アイディアが無数にあるとしても、それを形にできなければ意味が無い。
僕の場合、最初とラスト、あとは書きたいシーンが幾つか決まって、物語の大筋が出来あがるまではあまり書かない。見切り発車して結局すぐに詰まった作品とか、アップしてないだけで実は沢山あるんだ。
合作さ、ファンタジーっぽいのだけでも、双方合わせて三つ出てたよね、案。
けどさ、いざ書いてみて書ききれるのって、可能性としちゃ一つっきゃないと思うんだよ。
君が案出した、『ビバップ』みたいな話ってやつ。

XERE
うん。

クラウル
そう。

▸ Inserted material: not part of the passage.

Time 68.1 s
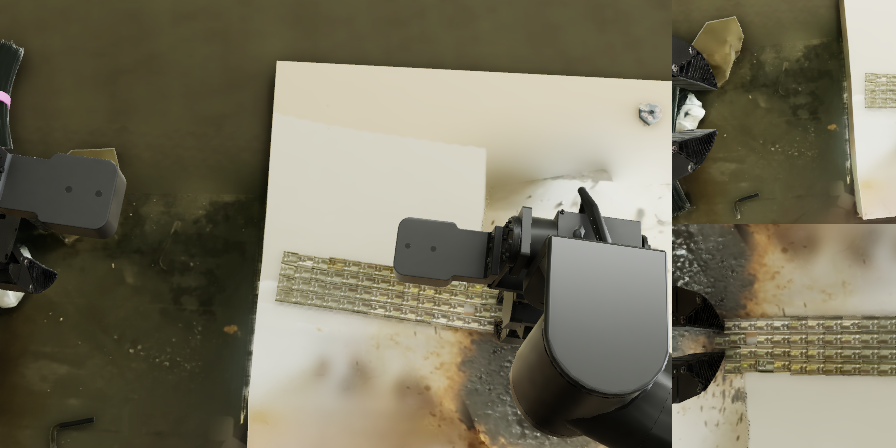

君が出したもう一つの話は、帰結点が見える前に何処か中盤で展開が難しくなるか……どうだろうね、やりようによっては使えるって感じだけどね。
僕が出したのは完璧にだめだ。君が言ったけど、合作で扱う意味が無い。僕一人で世界観が完結してるもんね。
ただ、最後がきまっていても、中盤どうする?って言ったらどうしようもない。通過点がまだ漠としすぎてる。これは問題だとおもうな。
……多分、今のままだったら『命在る――』の二の鉄を踏むだけだ。

XERE
そうだねぇ。
やはり物語がまだ歩き出していない感じがするね。
かといってここは俺が一人で決める部分でもないから。
それはそれこそ二人で考える部分だとおもう。


クラウル
―いい。もう話にケリをつけよう。長く話してるんだし。
暫くどうする? 執筆活動の方。

XERE
とりあえず、俺は書いてみるけど。
合作しなくても俺はやるとおもう

クラウル
そうだね、それでもいいと思うよ。
僕も――まあ、個人で書きつづけるよ、もう暫くは。
合作やろうっていうなら乗らないでもないけどね。少し充電期間をおきたい。

XERE
とりあえず、その”冒険もの”みたいな話をキミなりの世界をつくってみてくれ。
そんで二人で決めていこう。俺も考える。

クラウル
―そうだな、片手間になる恐れはあるが、やってみる。